You can now install Hail:

• Create a VM on the internal network, standard-8, 100GB PD-SSD, Ubuntu 22.04 TLS, allow full access to all Cloud APIs, use the Terraform service account. 10GB will run out of space. We assume the rest of the commands are run on the VM. You will need to connect to this instance with ssh. You may want to add a suiteable ssh forwarding rule to the default network.

• Clone the Hail Github repository:

  git clone https://github.com/hail-is/hail.git
  

• In the $HAIL/infra directory, run

  ./install_bootstrap_dependencies.sh
  

  At this point, log out and ssh back in (so that changes to group settings for Docker can be applied). The following steps should be completed from the $HAIL/infra/gcp directory, unless otherwise stated.

• Run the following to authenticate docker and kubectl with the new artifact registry and kubernetes cluster, respectively. The GKE_ZONE is the zone of the GKE cluster and the GAR_REGION is the region of the artifact registry.

  ./bootstrap.sh configure_gcloud <GKE_ZONE> <GAR_REGION>
  

• Edit $HAIL/letsencrypt/subdomains.txt to include just the services you plan to use in this deployment, e.g. auth, batch and batch-driver.

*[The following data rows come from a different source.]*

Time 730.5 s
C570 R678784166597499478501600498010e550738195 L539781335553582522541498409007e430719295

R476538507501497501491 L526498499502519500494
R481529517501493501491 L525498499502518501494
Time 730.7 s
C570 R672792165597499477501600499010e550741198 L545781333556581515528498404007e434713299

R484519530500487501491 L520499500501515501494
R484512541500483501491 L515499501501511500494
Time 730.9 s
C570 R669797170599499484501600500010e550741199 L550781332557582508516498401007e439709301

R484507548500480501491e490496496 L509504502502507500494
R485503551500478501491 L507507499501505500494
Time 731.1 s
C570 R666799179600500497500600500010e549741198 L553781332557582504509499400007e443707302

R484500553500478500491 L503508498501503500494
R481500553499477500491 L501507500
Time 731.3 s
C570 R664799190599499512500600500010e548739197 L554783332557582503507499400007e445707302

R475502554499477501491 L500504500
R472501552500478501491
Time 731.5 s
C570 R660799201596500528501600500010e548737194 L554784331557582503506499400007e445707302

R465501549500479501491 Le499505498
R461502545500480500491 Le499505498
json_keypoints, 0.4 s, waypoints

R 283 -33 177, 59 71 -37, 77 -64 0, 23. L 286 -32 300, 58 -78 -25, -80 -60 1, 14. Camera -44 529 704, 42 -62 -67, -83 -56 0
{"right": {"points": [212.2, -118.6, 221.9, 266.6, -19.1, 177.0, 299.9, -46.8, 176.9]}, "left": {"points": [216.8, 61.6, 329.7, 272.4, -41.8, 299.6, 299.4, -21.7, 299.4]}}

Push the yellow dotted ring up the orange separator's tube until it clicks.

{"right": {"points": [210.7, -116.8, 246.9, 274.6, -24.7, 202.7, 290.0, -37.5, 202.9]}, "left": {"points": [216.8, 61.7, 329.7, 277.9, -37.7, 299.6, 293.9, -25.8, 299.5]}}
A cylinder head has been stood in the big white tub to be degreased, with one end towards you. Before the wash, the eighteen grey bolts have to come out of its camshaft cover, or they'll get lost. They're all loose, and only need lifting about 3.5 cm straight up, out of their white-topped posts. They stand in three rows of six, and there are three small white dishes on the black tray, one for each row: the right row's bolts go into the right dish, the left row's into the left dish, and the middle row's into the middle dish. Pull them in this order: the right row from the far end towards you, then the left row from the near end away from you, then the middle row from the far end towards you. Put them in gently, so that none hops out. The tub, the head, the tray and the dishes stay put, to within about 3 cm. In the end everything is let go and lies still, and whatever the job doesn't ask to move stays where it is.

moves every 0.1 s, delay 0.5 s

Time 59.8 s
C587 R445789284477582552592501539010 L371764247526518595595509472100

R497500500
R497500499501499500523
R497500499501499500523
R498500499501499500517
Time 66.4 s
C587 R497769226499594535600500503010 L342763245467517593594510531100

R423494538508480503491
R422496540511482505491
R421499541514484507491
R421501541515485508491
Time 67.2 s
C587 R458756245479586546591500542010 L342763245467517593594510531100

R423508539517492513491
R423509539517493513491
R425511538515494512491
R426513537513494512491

• Deploy unmanaged resources by running

  ./bootstrap.sh deploy_unmanaged
  

• Create the batch worker VM image. Run:

  NAMESPACE=default $HAIL/batch/gcp-create-worker-image.sh
  

• Download the global-config to be used by bootstrap.py.

  mkdir /global-config
  kubectl -n default get secret global-config -o json | jq -r '.data | map_values(@base64d) | to_entries|map("echo -n \(.value) > /global-config/\(.key)") | .[]' | bash
  

• Bootstrap the cluster.

  ./bootstrap.sh bootstrap $GITHUB_ORGANIZATION/hail:<BRANCH> deploy_batch
  

• Deploy the gateway: run make -C $HAIL/gateway envoy-xds-config deploy.

• Create the initial (developer) user.

  ./bootstrap.sh bootstrap $GITHUB_ORGANIZATION/hail:<BRANCH> create_initial_user <USERNAME> <EMAIL>
  

  Additional users can be added by the initial user by going to auth./users.